Conseils de lecture

22,00
par (Libraire)
5 février 2022

le Grand roman de l' Année !

La chronique du livre par l' écrivain Denis Montebello que nous remercions chaleureusement!

Il suffit qu'un grand-père emmène son petit-fils aux champignons, lui en apprenne les noms, lui montre aussi comment reconnaître, aux traces qu'ils laissent, les animaux, pour que les souvenirs affleurent. Pour que la Moselle se remette à couler, et nos larmes.
Surtout quand on cueille, dans sa lecture, une phrase comme celle-ci (page74) :
«Novembre est gris des façades jusqu'au ciel, et la Moselle même n'a plus de couleurs. Sous les ponts, elle coule avec une lenteur d'huile, on dirait des larmes. »
On passe par la Lorraine, dans CONNEMARA, le nouveau roman de Nicolas Mathieu. On y revient, comme Hélène, ou on y reste, comme Christophe, et quand celle-ci rencontre celui-là, c'est forcément à Épinal, mais avec d'autres images que celles qui ont fait la renommée, sinon la fortune, de cette cité vosgienne.

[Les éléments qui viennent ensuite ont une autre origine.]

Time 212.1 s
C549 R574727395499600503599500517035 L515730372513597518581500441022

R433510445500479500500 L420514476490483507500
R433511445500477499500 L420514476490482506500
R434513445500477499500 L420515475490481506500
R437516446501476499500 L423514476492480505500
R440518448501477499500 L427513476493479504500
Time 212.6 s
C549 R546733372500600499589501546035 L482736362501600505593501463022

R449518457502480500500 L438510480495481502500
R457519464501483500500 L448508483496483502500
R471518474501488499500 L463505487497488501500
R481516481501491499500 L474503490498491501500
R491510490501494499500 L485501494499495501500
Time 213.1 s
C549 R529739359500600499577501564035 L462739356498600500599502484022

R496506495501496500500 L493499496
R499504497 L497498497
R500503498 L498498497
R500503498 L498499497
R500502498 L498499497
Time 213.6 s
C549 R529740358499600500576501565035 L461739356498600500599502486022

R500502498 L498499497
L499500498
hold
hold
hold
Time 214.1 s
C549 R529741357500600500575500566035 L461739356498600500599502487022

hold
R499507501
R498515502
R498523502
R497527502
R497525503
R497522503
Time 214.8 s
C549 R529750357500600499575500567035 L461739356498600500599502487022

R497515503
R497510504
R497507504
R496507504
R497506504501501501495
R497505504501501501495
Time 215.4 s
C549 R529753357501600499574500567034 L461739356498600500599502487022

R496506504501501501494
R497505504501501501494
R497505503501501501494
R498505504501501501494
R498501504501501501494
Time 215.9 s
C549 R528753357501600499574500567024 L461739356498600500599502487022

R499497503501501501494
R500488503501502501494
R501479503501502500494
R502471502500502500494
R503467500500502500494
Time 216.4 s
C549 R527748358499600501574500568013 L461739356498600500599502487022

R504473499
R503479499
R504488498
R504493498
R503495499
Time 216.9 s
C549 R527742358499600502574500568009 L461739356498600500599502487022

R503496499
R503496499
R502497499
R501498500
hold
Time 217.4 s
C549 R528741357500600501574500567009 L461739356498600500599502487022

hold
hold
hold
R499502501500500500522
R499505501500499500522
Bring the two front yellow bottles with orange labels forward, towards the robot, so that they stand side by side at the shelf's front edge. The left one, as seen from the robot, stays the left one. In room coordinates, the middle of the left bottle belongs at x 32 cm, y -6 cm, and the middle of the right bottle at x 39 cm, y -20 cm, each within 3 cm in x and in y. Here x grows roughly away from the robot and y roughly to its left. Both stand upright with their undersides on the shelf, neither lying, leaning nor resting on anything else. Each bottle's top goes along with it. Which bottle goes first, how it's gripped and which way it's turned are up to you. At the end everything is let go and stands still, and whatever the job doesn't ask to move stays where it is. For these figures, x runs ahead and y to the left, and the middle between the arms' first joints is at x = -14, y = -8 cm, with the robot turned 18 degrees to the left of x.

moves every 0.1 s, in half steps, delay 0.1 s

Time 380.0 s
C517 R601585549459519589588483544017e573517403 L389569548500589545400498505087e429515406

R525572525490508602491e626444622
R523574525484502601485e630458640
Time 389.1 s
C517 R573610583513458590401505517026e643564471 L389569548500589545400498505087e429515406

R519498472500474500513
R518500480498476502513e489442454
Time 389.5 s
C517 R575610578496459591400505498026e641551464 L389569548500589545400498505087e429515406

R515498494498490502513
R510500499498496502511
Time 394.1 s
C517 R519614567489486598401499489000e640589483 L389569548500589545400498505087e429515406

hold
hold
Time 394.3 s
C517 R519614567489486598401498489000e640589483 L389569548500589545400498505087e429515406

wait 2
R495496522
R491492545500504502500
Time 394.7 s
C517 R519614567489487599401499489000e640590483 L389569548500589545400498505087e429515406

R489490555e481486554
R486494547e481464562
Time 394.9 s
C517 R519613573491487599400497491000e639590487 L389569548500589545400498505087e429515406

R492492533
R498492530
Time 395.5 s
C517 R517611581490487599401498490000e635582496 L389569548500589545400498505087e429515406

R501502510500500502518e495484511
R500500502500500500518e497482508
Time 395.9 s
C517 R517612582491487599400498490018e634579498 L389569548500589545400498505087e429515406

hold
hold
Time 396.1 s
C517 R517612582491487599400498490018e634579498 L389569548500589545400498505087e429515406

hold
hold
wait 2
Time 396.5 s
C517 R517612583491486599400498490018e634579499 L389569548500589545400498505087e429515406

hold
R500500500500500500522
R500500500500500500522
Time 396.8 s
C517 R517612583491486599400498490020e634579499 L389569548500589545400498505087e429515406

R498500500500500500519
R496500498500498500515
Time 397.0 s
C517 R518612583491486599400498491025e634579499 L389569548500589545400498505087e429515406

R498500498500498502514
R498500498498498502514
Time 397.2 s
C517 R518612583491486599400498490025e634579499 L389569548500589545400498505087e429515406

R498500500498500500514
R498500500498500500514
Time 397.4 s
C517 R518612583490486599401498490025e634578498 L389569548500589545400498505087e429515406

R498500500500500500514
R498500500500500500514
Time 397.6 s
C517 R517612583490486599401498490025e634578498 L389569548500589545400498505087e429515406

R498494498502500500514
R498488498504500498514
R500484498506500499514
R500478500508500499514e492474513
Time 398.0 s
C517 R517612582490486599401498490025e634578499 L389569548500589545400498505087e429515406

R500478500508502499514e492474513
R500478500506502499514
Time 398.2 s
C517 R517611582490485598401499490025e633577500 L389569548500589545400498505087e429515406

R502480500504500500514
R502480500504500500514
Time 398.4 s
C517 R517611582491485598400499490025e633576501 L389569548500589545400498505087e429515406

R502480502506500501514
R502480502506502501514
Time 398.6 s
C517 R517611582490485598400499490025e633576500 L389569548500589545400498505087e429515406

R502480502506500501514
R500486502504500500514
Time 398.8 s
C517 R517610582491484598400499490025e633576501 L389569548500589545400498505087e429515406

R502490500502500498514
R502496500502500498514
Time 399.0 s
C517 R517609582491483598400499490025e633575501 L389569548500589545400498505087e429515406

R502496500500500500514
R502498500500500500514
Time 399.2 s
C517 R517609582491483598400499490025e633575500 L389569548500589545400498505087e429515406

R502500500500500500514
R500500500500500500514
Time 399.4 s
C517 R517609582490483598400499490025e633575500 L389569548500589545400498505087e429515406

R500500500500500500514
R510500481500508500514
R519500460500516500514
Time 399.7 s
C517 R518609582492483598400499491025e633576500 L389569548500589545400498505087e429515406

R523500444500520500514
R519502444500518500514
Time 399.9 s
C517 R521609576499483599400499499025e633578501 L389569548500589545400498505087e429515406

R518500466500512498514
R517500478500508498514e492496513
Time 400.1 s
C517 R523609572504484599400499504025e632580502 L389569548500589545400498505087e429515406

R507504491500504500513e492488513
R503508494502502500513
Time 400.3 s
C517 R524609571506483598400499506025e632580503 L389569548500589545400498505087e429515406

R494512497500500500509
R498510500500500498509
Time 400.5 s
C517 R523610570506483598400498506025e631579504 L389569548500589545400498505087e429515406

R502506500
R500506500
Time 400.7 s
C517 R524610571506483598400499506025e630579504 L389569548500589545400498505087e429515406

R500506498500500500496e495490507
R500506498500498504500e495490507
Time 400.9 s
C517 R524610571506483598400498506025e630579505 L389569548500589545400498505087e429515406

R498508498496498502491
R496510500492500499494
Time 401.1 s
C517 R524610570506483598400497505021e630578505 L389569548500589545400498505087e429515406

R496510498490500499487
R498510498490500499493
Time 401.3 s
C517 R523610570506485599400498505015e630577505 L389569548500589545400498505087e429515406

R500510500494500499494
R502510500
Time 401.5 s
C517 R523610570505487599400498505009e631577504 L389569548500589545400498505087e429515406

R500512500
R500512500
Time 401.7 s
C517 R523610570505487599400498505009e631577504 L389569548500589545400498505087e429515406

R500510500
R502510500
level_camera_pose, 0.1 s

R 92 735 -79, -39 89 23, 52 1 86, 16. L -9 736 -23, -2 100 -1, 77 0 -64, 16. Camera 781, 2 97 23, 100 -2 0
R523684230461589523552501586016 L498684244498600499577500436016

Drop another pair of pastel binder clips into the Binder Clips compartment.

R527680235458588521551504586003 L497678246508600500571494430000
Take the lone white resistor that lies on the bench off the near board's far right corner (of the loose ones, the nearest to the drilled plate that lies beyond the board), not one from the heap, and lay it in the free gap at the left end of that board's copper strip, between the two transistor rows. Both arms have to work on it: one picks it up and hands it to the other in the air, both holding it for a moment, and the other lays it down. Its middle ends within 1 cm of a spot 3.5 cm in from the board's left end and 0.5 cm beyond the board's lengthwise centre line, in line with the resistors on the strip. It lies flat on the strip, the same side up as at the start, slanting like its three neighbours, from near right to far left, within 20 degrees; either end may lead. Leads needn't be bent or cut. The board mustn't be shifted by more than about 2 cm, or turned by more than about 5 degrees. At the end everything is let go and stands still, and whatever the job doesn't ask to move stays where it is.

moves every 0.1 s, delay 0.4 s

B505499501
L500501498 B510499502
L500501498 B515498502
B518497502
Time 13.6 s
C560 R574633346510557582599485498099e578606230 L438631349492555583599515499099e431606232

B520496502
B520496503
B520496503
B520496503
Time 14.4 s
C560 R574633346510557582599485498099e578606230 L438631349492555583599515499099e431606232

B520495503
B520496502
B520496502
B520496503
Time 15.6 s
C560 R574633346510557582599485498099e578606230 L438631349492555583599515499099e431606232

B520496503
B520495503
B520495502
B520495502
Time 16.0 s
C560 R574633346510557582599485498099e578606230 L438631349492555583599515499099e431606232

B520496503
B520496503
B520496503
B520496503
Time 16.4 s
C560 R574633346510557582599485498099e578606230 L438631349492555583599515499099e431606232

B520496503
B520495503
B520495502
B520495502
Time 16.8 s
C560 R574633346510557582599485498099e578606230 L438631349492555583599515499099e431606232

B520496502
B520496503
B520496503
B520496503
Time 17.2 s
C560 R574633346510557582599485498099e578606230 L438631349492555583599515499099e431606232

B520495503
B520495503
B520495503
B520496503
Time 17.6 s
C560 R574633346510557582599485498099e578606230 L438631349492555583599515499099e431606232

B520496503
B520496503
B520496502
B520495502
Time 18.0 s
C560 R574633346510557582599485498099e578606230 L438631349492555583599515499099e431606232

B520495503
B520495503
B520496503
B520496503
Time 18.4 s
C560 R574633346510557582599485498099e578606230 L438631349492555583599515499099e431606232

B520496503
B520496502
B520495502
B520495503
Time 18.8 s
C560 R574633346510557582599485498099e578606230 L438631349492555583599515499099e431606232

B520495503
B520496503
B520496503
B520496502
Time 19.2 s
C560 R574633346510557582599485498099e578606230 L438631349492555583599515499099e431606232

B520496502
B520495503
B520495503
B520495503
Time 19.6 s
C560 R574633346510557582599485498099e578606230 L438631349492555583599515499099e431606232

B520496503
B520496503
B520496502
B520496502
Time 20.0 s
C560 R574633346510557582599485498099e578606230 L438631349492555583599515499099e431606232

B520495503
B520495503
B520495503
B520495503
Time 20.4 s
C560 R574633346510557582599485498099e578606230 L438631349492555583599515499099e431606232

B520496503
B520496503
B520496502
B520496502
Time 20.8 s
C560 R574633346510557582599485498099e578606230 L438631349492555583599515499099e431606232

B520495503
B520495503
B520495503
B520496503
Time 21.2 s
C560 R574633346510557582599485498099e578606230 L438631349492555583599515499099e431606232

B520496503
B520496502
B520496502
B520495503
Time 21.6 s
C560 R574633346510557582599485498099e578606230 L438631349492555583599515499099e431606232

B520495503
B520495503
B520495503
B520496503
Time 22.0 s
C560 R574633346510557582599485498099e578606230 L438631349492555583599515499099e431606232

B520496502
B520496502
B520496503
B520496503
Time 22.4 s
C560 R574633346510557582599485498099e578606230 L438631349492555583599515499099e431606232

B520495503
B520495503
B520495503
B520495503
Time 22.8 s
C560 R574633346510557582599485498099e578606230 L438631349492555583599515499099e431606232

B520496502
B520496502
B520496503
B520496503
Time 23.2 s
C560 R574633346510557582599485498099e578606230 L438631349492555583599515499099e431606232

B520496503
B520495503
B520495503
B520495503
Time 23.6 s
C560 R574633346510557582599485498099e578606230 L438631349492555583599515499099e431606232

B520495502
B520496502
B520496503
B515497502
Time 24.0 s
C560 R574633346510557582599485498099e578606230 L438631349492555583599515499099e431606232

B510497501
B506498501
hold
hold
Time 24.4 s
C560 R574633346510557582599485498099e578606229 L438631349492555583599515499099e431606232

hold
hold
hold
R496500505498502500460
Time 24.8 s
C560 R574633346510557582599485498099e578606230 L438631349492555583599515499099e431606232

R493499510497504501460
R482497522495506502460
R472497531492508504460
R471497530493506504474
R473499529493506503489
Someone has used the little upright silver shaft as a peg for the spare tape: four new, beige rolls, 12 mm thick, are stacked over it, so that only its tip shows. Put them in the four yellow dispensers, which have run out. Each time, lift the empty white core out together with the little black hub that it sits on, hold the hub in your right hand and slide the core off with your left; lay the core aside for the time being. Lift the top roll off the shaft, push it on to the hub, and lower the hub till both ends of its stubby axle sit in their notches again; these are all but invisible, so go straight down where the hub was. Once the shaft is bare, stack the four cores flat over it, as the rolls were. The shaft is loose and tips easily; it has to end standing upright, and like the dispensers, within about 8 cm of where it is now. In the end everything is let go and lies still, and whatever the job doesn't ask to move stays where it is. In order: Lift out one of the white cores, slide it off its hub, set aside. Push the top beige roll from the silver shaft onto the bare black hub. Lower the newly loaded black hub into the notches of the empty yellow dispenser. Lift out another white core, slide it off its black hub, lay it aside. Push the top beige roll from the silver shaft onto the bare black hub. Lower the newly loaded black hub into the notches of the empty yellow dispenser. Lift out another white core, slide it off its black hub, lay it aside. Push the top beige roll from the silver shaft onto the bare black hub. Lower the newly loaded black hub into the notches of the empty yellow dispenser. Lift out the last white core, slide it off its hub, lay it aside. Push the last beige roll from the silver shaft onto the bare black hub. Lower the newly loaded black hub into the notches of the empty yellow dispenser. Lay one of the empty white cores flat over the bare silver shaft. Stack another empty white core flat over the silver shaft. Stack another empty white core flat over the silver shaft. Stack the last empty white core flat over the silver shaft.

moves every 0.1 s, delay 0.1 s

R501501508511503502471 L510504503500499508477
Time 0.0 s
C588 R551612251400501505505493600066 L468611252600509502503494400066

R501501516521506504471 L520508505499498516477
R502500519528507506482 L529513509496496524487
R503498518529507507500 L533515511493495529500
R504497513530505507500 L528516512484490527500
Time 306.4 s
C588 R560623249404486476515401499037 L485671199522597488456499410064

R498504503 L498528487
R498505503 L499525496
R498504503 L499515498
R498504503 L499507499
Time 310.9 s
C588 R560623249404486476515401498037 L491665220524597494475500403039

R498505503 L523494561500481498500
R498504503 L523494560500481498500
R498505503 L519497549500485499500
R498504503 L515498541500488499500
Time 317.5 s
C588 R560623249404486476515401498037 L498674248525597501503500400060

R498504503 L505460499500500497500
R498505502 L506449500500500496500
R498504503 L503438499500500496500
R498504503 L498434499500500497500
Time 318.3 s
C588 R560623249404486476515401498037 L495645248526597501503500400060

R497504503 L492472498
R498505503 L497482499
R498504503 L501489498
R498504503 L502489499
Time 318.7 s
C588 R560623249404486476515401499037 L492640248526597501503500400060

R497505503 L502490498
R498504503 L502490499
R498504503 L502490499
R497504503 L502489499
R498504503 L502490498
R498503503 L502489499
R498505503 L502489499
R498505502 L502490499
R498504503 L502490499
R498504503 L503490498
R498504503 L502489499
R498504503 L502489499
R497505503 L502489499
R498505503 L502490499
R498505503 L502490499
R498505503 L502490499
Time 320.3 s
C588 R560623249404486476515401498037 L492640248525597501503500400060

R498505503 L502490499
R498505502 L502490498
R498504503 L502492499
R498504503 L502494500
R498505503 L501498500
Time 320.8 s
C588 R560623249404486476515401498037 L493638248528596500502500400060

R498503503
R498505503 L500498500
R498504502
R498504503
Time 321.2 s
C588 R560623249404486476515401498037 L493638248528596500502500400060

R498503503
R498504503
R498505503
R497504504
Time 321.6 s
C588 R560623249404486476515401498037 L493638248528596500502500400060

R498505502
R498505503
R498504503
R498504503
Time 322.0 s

Les images sont des passantes, on l'a dit. Georges Didi-Huberman, magnifiquement. Ce sont des passe-murailles. Des symptômes. Des fantômes. Je ne parle pas seulement des noms qui me reviennent, des Poirot ou Marchal que j'ai pu connaître, des Kieffer ou des Trombini, des Müller ou des Scandella, de Golbey que je reconnais dans Cornécourt, à son usine à papier norvégienne, à son odeur d'oeuf pourri, des quartiers comme le Saut-le-Cerf, Poissompré où il y avait déjà la patinoire, de la rue où les Brassard ont leur belle maison, des Murmures où j'entends des Soupirs, des tofailles qu'on mangeait sans le savoir, du pâté lorrain du dimanche ou de la tarte aux mirabelles, mais aussi d'allers, avec notre « transfuge de classe », du bel aujourd'hui aux tristes « années sépia ». Et retours à la galerie désertée, aux centres-villes qui se vident au profit de la périphérie.

Et de ceux qui, dans le considérable open space de leur cabinet de consulting, accompagnent, hâtent quand il le faut, « à l'aide de quelques verbes du premier groupe » et en multipliant les « anglicismes prophétiques », l'invention d'une région. Le passage de la Lorraine au Grand Est. Qu'ils peuvent remercier. Avec des rimes riches. Tant pis pour les pauvres que ça enfonce dans la misère ou pousse vers les marges. Tant pis pour les centres-villes en déshérence et tant mieux pour les centres commerciaux qui prospèrent.

Il y a le centre, l'épicentre comme disent ceux qui voudraient bien chanter à nouveau Le commerce à Épinal c'est génial, un tube des années quatre-vingt mais moins connu que Connemara, et que plus personne n'oserait reprendre, même pour un mariage ou dans un karaoké, qui peut croire à ça, qu'un nom peut arrêter l'hémorragie, empêcher que les centres-villes ne se vident au profit des zones d'activités. Des zones pavillonnaires qui champignonnent sur le pourtour.

Qui peut croire que ça reviendra, les Trente Glorieuses ou nos années sépia ? Qui, en dehors d'Hélène quand elle pense au début, en rencontrant Christophe, retrouver sa jeunesse ?

Mais je ne veux pas raconter la suite, spoiler un roman remarquablement écrit, dans un style à la fois flaubertien et cinématographique, avec des techniques que Nicolas Mathieu maîtrise parfaitement, avec aussi ce qui crève l'écran, ce qui en sort pour nous toucher en plein cœur. Un roman mérovingien -au sens proustien du terme-, et à la pointe de l'époque. Avec des trouvailles à chaque page, des inventions qui ne plairont pas seulement aux chasseurs de champignons, aux collecteurs de traces, des cueillettes qui feront notre lecture miraculeuse. Notre présent réminiscent et terriblement jouissif.